To overcome this an emphasis is presently
being put on local caching as a means of content delivery,
but traditional caching technologies alone will not provide
this or solve the problem. However, a specialised ‘caching
appliance’ with suitable additional functionality to
store, update and serve e-learning content locally would be
an acceptable solution,
Traditional Caching
Caching is the technique of storing previously requested data
- usually ftp and http web traffic – geographically
closer to those who may require it in the future. For example,
if an ISP has a cache, and one of its customers requests a
web page from a US site, which has not been requested before,
the cache will automatically add a copy of this page to its
data store as it passes through. If another customer then
requests this same web page, it will be delivered directly
from the cache, hence saving the delays of requesting and
retrieving the data from the original US site.
The Internet is rich in caches as they save
both time and bandwidth. In practice a request for a web site
page may be made to many caches en route, and indeed, delivered
from one of these caches, not the actual web site, if the
page had previously passed-by one of them, as a copy would
have been saved.
The most efficient form of caching from
an end-user perspective is boundary caching? as it stores
the data on a cache at the edge of their own network. This
is particularly successful where Internet controls are also
in place to restrict web access to a pre-defined list of web
sites, as they could all eventually be cached locally.
Why traditional caching alone is
not suitable for e-learning
A limitation of a cache is that it stores data sequentially
as and when it arrives, and not in any ordered form. So, even
if a complete web site had been cached over a period of time,
it would be interspersed with other sites and web pages on
the same caching device, and introduce its own delays whilst
searching for each page. Indeed, it may be quicker to re-visit
a web site in the US than to search a 5Gbyte local cache for
it, especially considering the bandwidth now available to
many end users.
A typical e-learning site could be many
tens of Gigabytes of data, far too big to fit into standard
caching products, and far too big to be efficiently navigated
even if it could, as a new search of the cached content would
be required for every page requested.
It is also worth considering how updates
to content would be made? How would the local cache know when
new or modified content had been added to the original source
data, and that it should be updated?
Additional functions required for
e-learning
For e-learning material to be effectively delivered at academic
establishments, it should be done so from a local source that
replicates the original data in a structured manner. The local
cache providing this function should also be capable of automatic
content updating as and when required, and capable of delivering
its content to many students simultaneously, all of which
is beyond the capability of standard caching technologies.

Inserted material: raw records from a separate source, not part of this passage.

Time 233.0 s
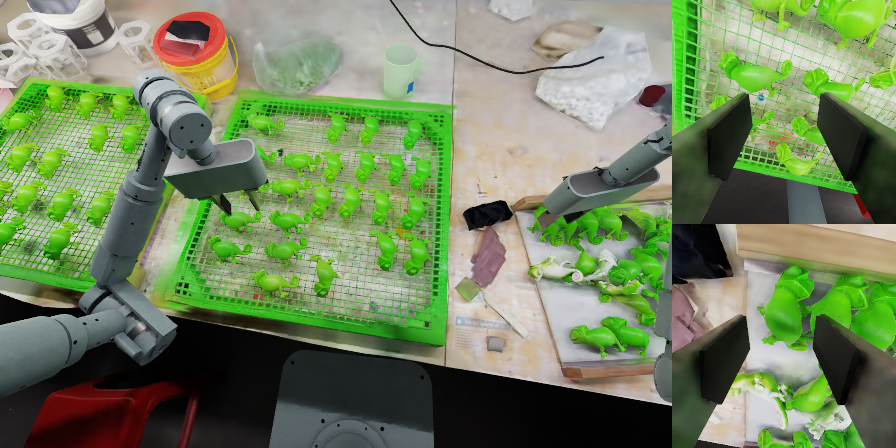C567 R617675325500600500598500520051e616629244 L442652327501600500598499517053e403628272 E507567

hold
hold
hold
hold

A ‘caching appliance’, however, may be suitable
if it includes the following functionality.
Structured data store
The ability to faithfully replicate the directory and file
structure of the source content, which will enable the speedy
retrieval and delivery of the content without unnecessary
searching.
Automatic ftp mirroring (data pull)
The caching appliance should be capable of automatically checking
its content against a remote server containing the source
content data, and copying any new or modified files and directories.

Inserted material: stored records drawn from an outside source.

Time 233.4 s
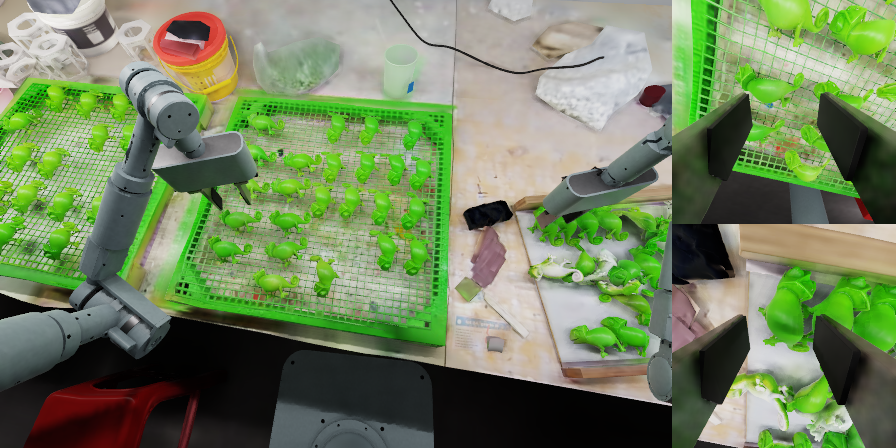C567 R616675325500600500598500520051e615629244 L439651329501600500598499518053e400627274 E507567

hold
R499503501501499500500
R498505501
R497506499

This would usually be done on a daily or weekly basis, and
occur during the night or weekend.
Central ftp distribution (data push)
The appliance should also be capable of receiving updates
and modifications pro-actively sent to it from the remote
server holding the source content data. This is a useful function
where many local caching appliances under the control of a
single authority are remotely updated by that authority.
Web serving
E-learning content is almost exclusively web-based, so a web
server built into the appliance would ensure its delivery
locally without additional hardware. This would also add resilience
against network failure, as all local PCs would point directly
to the server held locally on the appliance, which would in
turn deliver the content also held locally as a replica of
the source content.
Management statistics & logs
It is likely that both the controlling authority and the content
provider would be interested in the access patterns and statistics
of users, and these should be presented in a standard format
ready for easy analysis. This data may also form the basis
of charging for the service. It is also important that all
updates are recorded, and errors reported if an update fails.
These statistics and logs should be automatically transmitted
to a central administrator on a regular basis.

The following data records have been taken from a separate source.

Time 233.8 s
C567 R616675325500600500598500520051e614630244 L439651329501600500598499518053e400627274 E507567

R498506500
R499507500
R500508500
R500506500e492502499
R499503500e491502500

Furthermore, where a single authority manages
many caching appliances, messages relating to potential or
actual problems should be automatically transmitted to a central
administrator.
Performance
It is likely that the combined content of providers of e-learning
packages, such as Espresso and BBC, will exceed 100Gbytes
within the next three years, so a hard drive larger than this
should be the minimum recommended for units presently being
installed.
The appliance should also be capable
of the simultaneous delivery of e-learning content, such as
digital video, to many tens of users. A resilient and high
performance operating system, such as Linux, would be preferable,
as it would also enable more users to be served from an equivalent
platform running a Microsoft operating system.

|